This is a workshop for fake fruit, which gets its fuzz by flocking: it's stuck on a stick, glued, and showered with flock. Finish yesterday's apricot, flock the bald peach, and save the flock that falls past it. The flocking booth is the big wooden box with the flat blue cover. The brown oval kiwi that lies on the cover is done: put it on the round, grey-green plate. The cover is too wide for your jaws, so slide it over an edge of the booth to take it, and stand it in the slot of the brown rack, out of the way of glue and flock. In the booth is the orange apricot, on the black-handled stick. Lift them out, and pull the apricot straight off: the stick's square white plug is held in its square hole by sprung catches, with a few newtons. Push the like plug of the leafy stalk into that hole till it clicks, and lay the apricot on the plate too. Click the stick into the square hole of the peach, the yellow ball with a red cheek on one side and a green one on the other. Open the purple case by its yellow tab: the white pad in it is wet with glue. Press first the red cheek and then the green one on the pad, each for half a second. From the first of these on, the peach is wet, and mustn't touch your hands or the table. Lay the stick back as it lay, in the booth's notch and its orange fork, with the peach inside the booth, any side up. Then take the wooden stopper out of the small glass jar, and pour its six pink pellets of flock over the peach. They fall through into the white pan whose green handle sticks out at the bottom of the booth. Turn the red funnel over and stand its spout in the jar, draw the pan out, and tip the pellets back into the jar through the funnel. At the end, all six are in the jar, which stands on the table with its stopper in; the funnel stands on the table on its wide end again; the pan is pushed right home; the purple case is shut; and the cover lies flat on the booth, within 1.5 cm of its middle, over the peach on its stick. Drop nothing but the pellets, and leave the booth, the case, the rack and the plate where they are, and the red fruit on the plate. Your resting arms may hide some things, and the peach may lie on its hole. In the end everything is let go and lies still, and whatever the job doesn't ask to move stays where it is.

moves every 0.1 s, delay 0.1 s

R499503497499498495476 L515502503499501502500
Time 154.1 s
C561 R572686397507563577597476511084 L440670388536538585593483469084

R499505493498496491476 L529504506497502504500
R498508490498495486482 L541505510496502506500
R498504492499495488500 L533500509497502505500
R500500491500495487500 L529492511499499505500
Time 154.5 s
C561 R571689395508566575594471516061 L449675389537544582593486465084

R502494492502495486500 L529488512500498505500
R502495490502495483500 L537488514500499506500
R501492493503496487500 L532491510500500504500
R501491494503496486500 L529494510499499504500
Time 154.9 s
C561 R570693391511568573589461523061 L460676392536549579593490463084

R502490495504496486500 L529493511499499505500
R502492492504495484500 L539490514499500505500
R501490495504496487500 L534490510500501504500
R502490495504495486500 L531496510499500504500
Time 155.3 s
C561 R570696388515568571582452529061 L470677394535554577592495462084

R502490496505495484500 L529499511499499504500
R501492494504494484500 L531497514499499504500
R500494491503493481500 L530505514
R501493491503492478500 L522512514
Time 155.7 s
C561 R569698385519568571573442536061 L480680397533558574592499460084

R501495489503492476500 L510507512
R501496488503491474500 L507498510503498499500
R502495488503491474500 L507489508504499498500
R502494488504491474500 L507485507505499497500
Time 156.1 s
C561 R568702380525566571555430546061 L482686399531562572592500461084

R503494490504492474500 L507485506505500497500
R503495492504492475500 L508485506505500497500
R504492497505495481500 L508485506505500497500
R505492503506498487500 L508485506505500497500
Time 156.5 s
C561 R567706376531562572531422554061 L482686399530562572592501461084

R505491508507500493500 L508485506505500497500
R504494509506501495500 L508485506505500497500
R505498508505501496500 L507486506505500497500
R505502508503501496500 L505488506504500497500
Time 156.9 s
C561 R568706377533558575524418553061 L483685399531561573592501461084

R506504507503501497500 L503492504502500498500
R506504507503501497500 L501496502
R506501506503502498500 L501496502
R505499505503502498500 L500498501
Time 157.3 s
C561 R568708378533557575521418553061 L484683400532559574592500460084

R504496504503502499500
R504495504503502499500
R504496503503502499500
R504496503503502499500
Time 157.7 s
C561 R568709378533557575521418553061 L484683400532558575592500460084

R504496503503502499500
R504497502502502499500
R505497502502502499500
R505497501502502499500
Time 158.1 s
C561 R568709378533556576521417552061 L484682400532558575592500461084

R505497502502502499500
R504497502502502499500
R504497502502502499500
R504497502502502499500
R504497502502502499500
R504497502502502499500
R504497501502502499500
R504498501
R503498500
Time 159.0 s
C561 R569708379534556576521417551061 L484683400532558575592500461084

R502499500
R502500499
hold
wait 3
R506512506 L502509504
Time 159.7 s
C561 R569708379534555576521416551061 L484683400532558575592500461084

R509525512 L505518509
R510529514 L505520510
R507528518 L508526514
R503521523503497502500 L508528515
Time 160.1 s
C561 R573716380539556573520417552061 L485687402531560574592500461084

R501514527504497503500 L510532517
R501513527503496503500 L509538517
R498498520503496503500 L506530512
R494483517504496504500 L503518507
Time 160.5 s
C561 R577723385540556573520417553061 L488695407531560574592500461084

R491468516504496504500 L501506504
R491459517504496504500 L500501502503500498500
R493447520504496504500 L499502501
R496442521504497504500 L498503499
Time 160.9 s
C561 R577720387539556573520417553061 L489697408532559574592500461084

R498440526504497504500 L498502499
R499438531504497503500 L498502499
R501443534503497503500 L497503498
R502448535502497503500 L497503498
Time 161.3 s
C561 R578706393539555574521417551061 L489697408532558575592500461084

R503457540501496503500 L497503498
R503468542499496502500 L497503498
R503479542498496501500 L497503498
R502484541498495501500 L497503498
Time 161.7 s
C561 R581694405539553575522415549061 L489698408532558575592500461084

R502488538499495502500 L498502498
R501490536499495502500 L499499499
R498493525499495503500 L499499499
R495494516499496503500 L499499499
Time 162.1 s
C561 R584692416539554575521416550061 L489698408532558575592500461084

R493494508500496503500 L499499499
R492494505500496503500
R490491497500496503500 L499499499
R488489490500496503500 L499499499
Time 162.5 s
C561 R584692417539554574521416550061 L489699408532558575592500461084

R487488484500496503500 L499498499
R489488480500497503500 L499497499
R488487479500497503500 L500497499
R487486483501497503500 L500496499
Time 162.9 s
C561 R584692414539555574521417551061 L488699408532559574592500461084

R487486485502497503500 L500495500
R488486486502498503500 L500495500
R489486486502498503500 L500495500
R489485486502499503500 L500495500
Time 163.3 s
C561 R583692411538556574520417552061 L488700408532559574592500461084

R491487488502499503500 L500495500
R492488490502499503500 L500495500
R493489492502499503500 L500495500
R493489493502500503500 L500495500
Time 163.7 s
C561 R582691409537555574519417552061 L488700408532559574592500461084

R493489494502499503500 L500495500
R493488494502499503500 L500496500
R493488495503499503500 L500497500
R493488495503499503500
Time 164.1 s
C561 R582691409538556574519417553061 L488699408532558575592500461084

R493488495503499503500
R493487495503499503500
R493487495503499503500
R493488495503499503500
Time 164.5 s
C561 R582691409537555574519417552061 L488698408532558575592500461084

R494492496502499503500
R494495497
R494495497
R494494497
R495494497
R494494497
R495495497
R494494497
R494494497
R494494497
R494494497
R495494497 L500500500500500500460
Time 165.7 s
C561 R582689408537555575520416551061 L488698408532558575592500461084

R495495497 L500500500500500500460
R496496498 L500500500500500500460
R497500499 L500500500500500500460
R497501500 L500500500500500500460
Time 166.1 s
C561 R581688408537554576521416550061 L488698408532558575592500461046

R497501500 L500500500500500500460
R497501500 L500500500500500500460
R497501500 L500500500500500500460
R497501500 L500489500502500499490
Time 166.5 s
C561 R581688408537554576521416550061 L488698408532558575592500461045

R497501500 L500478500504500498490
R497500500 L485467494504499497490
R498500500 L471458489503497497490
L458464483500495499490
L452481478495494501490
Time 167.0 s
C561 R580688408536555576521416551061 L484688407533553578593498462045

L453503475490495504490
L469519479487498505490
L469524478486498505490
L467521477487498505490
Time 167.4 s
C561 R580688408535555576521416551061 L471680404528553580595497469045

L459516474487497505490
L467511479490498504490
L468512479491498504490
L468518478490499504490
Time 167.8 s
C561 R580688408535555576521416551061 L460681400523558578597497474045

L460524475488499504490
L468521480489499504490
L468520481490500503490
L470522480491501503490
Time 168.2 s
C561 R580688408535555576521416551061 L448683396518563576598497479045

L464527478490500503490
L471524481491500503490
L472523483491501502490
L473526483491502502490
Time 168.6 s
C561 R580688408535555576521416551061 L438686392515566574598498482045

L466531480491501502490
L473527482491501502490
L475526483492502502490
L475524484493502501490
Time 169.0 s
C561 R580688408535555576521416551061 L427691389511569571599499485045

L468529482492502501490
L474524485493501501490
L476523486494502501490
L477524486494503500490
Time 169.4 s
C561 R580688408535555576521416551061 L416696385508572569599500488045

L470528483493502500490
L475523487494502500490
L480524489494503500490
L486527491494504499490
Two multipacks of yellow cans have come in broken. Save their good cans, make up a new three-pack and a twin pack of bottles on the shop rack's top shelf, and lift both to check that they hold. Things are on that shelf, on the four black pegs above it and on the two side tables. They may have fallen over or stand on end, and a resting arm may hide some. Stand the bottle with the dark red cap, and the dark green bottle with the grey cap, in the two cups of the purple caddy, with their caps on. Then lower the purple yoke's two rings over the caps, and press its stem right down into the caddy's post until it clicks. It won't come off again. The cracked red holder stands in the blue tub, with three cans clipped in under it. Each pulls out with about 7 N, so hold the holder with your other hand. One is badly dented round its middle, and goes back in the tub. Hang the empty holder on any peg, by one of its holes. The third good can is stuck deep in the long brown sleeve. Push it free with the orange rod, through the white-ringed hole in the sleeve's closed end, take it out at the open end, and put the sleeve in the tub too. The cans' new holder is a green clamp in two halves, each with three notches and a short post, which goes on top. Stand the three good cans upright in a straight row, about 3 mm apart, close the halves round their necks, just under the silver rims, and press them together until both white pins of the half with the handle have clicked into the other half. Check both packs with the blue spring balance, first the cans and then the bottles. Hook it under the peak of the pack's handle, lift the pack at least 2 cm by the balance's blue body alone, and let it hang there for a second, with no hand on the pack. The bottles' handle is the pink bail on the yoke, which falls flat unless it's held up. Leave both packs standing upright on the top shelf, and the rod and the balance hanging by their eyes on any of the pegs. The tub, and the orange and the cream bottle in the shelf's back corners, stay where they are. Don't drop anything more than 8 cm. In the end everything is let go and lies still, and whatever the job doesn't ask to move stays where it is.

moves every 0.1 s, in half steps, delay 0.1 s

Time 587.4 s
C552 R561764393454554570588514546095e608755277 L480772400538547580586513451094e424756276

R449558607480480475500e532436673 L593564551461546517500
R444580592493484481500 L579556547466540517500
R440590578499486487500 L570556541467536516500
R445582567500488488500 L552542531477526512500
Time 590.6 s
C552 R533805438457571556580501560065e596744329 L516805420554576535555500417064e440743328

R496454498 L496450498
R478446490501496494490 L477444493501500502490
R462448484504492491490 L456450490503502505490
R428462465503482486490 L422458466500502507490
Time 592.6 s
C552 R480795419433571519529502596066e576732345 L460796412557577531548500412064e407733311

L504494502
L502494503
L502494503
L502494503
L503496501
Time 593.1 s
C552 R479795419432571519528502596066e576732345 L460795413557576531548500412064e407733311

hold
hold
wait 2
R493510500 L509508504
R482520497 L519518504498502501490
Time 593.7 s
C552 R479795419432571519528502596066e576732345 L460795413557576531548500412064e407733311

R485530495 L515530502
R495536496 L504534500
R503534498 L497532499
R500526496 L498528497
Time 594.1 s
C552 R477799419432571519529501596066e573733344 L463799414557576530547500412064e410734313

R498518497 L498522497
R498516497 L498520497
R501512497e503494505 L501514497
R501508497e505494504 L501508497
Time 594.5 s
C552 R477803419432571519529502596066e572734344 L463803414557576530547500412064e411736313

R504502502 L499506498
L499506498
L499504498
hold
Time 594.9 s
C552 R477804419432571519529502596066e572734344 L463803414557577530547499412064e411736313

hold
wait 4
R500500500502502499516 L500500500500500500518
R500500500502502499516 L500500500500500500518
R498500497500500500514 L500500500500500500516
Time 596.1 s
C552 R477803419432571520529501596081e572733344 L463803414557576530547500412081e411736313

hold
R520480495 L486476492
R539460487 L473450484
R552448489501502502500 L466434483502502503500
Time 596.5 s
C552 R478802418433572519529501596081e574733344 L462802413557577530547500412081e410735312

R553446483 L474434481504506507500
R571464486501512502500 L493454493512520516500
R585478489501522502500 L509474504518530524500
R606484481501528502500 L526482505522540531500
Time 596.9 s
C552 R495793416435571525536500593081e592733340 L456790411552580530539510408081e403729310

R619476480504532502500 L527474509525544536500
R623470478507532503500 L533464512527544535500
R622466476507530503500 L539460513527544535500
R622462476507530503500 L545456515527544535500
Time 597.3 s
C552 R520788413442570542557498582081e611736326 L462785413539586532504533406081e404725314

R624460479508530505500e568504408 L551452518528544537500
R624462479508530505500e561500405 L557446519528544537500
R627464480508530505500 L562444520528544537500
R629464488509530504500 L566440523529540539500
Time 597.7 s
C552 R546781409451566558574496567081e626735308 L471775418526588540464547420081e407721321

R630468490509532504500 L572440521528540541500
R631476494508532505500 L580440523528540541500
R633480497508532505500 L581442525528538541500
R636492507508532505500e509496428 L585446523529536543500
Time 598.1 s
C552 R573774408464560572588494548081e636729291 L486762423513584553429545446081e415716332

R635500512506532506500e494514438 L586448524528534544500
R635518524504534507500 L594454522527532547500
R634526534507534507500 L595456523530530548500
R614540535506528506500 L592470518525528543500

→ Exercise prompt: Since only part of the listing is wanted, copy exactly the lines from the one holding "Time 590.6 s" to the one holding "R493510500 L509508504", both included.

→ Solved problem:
Time 590.6 s
C552 R533805438457571556580501560065e596744329 L516805420554576535555500417064e440743328

R496454498 L496450498
R478446490501496494490 L477444493501500502490
R462448484504492491490 L456450490503502505490
R428462465503482486490 L422458466500502507490
Time 592.6 s
C552 R480795419433571519529502596066e576732345 L460796412557577531548500412064e407733311

L504494502
L502494503
L502494503
L502494503
L503496501
Time 593.1 s
C552 R479795419432571519528502596066e576732345 L460795413557576531548500412064e407733311

hold
hold
wait 2
R493510500 L509508504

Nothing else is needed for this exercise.